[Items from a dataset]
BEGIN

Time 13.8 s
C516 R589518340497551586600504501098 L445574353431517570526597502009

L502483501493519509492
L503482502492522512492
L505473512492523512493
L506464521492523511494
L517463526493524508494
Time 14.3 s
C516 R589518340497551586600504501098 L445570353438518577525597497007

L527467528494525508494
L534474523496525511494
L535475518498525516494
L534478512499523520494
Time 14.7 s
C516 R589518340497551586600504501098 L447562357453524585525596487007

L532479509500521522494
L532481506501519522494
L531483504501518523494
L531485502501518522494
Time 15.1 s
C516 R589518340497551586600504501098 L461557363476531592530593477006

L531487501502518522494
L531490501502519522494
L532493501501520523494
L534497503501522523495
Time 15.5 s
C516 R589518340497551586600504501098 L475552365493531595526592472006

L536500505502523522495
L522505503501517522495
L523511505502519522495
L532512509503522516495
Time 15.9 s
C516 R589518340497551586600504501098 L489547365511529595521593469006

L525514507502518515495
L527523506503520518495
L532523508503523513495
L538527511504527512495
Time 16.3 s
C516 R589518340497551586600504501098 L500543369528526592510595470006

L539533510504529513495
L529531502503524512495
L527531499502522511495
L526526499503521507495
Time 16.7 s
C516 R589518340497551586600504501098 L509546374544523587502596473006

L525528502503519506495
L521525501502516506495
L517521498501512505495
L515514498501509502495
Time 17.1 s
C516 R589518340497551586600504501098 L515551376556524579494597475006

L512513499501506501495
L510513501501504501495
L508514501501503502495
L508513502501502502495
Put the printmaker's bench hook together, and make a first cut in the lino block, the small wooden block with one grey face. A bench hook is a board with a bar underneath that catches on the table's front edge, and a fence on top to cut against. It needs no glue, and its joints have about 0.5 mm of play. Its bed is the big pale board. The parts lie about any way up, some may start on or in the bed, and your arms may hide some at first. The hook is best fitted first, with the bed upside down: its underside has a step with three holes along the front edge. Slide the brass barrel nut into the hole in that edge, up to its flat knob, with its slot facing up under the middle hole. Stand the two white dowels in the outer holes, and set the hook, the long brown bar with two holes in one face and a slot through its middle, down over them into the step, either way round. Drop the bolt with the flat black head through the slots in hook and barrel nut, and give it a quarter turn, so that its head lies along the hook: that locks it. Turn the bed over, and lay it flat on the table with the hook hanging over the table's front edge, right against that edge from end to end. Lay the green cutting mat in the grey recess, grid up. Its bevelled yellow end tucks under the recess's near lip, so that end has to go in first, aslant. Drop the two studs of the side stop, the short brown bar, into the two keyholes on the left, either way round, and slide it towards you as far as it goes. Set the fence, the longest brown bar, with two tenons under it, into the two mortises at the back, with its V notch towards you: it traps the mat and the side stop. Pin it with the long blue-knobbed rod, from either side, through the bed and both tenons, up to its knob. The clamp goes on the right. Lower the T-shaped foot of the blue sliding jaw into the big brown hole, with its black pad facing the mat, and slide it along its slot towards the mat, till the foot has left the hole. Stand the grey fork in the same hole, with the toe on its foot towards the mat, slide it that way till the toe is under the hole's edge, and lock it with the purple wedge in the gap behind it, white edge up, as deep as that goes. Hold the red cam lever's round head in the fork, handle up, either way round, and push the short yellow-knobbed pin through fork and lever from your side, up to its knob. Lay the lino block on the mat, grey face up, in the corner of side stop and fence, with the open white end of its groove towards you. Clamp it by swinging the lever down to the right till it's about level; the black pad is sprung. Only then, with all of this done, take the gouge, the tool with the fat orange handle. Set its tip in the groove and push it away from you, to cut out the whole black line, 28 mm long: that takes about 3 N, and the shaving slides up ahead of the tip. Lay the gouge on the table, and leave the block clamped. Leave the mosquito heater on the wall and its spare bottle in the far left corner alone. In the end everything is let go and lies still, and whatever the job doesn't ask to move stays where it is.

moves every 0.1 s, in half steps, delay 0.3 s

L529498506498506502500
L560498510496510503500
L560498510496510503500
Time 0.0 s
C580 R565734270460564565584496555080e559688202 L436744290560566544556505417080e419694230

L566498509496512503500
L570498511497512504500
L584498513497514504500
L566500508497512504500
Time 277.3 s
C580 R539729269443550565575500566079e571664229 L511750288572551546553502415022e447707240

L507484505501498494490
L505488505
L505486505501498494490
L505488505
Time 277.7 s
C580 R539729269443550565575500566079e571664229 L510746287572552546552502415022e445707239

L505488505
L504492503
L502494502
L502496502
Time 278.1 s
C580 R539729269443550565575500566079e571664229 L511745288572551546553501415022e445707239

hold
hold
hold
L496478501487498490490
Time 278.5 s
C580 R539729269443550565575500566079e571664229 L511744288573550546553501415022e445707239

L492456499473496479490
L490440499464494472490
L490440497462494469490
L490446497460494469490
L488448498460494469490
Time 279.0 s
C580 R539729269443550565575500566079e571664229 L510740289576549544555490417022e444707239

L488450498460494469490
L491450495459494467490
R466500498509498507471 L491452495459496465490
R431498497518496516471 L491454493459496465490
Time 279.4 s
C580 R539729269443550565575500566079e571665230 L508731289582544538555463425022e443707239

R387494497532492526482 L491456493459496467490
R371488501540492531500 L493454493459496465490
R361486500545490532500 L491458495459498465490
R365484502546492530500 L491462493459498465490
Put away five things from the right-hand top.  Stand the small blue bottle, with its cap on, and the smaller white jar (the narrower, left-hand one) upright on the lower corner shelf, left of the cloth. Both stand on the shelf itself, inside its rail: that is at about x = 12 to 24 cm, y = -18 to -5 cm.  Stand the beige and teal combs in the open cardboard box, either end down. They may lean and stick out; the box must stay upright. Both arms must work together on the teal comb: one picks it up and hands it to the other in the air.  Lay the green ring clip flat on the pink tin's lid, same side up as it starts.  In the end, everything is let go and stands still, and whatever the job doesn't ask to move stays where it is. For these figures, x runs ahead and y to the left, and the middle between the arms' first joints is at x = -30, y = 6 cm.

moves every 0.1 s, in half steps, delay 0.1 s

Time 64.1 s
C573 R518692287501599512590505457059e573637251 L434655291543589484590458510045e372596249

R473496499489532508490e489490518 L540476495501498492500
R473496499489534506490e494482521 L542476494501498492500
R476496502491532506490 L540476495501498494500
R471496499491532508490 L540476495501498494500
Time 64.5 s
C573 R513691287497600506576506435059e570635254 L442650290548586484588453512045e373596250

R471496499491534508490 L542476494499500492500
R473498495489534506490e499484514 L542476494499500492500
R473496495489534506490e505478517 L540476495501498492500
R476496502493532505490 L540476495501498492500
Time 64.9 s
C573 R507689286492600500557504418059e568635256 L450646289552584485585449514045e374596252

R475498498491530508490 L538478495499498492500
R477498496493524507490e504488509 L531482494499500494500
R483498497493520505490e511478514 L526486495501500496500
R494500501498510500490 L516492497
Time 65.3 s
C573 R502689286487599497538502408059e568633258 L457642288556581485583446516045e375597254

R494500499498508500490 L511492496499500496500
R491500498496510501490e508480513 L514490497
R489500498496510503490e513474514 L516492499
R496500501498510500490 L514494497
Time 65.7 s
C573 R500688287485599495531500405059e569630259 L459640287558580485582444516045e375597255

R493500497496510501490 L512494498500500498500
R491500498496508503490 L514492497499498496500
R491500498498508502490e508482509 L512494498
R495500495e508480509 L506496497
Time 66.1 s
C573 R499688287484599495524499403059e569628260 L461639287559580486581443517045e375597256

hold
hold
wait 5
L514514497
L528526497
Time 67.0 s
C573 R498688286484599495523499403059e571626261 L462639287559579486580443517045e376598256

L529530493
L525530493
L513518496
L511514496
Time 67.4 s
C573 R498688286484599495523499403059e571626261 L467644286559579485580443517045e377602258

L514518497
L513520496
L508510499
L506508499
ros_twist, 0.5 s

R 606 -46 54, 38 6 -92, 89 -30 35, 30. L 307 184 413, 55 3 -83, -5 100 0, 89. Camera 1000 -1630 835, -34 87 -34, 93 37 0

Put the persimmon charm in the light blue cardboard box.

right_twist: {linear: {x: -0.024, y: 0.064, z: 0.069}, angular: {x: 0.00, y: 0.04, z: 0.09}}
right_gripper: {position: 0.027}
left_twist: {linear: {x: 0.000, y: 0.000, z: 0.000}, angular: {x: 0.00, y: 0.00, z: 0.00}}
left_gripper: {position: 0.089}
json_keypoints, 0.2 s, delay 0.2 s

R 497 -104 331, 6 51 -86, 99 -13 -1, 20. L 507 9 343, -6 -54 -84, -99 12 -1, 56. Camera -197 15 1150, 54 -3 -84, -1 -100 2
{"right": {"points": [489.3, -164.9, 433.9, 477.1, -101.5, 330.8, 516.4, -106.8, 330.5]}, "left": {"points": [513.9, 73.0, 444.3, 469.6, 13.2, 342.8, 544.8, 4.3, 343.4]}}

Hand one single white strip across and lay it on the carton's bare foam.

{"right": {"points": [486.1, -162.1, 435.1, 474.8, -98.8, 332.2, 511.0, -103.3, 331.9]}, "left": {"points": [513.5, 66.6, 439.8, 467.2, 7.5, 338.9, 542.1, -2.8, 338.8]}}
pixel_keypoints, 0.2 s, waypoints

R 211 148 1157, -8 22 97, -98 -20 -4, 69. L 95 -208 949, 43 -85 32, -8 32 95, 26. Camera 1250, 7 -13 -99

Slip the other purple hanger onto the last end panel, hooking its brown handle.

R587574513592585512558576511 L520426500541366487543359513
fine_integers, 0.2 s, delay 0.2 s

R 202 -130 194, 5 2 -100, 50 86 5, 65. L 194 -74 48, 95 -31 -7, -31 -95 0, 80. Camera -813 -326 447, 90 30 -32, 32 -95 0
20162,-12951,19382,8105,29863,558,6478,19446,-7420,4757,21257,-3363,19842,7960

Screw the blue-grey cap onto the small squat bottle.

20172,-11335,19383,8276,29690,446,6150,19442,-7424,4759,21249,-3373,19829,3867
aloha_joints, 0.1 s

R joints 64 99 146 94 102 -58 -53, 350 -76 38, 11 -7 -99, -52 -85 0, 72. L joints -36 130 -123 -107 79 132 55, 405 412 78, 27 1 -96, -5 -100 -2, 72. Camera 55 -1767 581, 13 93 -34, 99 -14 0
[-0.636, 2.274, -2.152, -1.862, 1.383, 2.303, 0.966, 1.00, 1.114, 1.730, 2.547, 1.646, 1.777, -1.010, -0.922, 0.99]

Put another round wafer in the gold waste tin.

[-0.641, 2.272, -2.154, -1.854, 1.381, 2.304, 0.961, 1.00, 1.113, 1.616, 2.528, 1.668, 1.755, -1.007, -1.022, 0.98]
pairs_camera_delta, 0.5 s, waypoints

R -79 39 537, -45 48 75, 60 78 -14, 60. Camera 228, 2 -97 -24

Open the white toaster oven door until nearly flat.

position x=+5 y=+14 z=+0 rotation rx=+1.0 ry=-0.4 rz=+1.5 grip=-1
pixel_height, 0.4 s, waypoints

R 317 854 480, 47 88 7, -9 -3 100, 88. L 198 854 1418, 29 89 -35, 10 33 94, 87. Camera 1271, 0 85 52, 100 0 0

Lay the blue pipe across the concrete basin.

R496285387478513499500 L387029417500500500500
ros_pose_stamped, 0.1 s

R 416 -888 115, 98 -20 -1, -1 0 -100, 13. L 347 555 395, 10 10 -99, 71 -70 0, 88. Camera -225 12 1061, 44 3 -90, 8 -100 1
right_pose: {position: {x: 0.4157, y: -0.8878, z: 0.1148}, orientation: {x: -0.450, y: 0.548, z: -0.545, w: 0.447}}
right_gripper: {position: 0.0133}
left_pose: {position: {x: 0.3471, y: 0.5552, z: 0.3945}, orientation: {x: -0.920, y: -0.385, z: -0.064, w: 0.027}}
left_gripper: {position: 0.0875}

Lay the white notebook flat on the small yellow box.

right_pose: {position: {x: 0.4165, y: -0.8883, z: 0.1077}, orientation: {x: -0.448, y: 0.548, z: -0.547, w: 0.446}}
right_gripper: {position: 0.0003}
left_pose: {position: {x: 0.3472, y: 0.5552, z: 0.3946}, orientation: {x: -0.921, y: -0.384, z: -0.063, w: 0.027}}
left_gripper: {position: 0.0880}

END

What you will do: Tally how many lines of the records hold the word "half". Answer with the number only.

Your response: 2